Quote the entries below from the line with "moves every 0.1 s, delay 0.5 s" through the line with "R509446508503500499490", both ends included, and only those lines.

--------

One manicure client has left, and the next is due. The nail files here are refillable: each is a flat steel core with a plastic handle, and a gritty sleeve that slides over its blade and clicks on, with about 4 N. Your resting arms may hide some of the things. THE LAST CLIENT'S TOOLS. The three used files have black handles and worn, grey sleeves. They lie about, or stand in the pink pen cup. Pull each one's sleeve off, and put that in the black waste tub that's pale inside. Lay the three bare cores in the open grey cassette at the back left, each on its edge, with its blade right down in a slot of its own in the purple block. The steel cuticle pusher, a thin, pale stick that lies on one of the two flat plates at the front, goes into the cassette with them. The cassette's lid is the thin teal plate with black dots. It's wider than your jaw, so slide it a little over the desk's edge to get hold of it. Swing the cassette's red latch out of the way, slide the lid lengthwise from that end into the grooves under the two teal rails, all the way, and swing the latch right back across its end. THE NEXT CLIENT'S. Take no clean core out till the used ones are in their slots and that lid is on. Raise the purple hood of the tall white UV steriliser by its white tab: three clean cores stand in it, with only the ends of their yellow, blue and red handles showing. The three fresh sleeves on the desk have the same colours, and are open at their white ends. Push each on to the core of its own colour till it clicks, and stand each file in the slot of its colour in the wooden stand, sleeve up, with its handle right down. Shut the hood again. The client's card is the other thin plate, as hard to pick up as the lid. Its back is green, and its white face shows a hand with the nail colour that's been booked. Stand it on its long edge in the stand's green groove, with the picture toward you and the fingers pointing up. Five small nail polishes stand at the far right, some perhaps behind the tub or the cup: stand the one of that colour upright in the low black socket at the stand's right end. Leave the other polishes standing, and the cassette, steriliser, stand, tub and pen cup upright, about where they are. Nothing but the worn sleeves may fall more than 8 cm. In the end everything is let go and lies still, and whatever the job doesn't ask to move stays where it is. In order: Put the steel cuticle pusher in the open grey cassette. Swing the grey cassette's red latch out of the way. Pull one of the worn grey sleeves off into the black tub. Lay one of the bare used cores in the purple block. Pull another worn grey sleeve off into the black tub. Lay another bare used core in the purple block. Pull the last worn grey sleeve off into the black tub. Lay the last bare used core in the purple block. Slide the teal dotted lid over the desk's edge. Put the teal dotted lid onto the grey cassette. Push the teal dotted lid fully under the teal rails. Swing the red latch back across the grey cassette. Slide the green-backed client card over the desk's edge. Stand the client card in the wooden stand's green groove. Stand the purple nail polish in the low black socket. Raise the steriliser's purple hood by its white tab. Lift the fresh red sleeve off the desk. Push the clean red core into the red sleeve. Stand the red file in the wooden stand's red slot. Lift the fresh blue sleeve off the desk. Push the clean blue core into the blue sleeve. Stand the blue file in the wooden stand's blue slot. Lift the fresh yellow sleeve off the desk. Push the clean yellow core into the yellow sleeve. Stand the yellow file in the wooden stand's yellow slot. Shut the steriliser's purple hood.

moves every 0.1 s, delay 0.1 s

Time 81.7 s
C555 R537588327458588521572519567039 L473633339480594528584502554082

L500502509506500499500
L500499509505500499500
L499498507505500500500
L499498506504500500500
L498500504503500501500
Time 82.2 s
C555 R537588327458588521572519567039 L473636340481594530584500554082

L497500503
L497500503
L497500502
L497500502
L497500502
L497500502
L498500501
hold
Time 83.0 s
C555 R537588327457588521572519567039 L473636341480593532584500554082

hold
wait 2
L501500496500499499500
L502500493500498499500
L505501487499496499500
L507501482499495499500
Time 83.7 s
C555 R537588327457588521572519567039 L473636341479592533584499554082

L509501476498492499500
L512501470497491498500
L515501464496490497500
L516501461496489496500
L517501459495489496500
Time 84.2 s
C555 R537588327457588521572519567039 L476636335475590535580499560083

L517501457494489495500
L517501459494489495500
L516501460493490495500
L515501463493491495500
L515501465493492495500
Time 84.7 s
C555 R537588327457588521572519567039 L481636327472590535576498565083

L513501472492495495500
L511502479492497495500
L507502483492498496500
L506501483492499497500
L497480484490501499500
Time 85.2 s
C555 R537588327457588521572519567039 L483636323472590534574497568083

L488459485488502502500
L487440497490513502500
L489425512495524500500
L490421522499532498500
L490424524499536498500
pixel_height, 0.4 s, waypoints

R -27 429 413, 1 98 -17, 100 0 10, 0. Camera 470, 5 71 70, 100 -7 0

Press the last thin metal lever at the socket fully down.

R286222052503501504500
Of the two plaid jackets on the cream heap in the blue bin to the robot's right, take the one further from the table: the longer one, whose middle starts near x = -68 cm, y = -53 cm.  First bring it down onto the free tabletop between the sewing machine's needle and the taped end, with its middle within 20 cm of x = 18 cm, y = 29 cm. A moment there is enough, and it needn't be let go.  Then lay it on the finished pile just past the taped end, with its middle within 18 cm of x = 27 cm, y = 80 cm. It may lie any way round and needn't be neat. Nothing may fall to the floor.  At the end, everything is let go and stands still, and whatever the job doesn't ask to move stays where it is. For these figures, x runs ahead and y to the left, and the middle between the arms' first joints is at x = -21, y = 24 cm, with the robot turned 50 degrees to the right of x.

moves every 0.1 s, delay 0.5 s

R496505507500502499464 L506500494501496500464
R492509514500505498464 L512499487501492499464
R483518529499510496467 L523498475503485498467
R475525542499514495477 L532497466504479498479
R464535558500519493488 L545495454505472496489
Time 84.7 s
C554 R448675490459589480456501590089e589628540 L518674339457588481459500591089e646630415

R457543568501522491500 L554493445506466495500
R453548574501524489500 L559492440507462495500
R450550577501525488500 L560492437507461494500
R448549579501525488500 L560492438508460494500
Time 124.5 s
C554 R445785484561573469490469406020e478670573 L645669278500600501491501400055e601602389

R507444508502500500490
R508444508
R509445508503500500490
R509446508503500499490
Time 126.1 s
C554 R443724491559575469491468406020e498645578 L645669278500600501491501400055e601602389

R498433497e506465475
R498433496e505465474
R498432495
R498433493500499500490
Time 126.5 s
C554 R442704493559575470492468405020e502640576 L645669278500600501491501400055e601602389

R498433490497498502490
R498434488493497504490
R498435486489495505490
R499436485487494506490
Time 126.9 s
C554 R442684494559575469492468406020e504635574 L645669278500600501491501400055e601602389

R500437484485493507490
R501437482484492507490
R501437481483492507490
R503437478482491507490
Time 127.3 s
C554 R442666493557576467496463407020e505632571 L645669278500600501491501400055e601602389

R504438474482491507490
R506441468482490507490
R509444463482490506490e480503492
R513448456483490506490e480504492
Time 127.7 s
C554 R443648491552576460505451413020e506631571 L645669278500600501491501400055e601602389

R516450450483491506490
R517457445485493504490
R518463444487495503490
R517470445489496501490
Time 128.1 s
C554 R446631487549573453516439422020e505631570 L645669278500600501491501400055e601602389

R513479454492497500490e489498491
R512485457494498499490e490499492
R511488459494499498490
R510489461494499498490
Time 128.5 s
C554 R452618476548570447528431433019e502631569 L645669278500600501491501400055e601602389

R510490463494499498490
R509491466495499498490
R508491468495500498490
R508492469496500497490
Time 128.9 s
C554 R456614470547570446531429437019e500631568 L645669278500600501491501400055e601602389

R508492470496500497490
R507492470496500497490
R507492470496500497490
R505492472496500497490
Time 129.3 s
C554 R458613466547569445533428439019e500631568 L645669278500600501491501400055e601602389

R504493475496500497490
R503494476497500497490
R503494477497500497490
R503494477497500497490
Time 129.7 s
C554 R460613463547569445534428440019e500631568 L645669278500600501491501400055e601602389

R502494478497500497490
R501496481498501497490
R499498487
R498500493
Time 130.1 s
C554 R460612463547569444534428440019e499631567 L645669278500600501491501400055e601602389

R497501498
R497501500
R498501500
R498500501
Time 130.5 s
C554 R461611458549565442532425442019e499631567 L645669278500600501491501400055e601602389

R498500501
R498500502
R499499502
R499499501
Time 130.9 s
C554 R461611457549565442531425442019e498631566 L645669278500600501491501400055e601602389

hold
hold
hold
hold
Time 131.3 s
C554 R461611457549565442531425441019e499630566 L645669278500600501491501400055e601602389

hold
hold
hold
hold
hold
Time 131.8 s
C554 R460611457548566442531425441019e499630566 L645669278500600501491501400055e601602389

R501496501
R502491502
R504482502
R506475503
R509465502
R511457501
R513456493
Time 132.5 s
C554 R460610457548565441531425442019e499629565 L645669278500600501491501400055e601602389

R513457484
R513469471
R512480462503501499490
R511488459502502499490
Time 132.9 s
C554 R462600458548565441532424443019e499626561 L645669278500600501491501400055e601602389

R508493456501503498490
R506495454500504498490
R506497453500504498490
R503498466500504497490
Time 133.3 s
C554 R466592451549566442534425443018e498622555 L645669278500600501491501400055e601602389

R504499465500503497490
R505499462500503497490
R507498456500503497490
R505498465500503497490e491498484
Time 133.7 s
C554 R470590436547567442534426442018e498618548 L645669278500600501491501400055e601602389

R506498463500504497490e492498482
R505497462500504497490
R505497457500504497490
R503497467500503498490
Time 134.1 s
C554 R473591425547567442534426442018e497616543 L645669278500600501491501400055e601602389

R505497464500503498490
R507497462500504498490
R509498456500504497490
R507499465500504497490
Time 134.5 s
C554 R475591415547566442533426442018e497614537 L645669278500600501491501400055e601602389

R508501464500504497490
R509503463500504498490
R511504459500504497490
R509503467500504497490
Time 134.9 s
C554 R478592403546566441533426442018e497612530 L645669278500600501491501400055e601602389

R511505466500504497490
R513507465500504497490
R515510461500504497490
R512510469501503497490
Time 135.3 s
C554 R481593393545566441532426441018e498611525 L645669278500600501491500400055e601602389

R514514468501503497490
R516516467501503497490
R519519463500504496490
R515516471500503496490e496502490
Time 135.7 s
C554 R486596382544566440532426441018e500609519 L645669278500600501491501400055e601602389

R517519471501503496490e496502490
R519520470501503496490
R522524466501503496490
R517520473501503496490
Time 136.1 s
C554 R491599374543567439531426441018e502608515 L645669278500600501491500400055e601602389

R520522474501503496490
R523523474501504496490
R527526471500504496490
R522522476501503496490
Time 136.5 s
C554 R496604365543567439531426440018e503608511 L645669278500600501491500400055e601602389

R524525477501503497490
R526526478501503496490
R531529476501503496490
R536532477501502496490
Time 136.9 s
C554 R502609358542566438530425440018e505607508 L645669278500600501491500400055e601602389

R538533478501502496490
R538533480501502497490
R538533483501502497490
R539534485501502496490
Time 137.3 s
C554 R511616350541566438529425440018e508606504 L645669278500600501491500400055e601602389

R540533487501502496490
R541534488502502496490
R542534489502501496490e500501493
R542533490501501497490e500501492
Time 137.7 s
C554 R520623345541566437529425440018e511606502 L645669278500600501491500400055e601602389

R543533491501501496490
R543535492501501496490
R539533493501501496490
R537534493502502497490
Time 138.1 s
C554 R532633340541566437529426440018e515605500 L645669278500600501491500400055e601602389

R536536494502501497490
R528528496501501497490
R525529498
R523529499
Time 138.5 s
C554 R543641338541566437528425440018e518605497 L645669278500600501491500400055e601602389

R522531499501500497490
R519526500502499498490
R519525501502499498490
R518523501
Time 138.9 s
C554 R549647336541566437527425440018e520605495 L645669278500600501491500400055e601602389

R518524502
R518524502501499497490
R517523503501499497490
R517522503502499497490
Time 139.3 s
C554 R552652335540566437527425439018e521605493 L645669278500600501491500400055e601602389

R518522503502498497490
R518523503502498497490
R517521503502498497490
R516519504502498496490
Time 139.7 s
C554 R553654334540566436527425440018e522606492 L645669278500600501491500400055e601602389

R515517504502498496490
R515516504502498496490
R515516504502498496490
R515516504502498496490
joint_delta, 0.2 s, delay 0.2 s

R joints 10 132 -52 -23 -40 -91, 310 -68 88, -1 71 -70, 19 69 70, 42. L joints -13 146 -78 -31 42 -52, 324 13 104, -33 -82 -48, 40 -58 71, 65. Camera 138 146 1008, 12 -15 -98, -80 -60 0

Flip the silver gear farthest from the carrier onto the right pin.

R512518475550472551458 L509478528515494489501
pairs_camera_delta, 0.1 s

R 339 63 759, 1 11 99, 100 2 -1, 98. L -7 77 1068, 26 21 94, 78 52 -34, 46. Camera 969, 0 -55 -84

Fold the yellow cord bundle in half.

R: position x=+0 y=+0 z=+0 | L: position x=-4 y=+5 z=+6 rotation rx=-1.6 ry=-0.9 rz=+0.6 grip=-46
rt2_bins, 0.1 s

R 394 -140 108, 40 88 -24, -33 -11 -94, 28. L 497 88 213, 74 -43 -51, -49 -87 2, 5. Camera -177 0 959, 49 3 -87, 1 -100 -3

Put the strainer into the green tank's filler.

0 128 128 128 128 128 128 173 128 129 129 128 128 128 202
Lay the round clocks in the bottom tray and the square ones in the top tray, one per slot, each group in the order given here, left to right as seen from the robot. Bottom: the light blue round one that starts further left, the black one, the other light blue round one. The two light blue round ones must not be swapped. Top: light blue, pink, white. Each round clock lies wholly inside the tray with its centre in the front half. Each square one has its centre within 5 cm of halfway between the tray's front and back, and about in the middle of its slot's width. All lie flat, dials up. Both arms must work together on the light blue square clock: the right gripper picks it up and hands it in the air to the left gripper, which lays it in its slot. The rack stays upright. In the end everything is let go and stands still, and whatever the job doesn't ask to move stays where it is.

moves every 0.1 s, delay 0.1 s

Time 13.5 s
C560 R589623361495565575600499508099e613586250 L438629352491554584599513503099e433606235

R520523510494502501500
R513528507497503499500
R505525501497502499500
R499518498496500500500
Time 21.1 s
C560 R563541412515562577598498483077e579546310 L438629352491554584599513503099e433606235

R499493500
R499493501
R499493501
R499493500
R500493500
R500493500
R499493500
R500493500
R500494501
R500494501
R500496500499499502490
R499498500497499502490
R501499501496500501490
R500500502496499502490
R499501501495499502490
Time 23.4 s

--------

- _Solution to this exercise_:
moves every 0.1 s, delay 0.5 s

R496505507500502499464 L506500494501496500464
R492509514500505498464 L512499487501492499464
R483518529499510496467 L523498475503485498467
R475525542499514495477 L532497466504479498479
R464535558500519493488 L545495454505472496489
Time 84.7 s
C554 R448675490459589480456501590089e589628540 L518674339457588481459500591089e646630415

R457543568501522491500 L554493445506466495500
R453548574501524489500 L559492440507462495500
R450550577501525488500 L560492437507461494500
R448549579501525488500 L560492438508460494500
Time 124.5 s
C554 R445785484561573469490469406020e478670573 L645669278500600501491501400055e601602389

R507444508502500500490
R508444508
R509445508503500500490
R509446508503500499490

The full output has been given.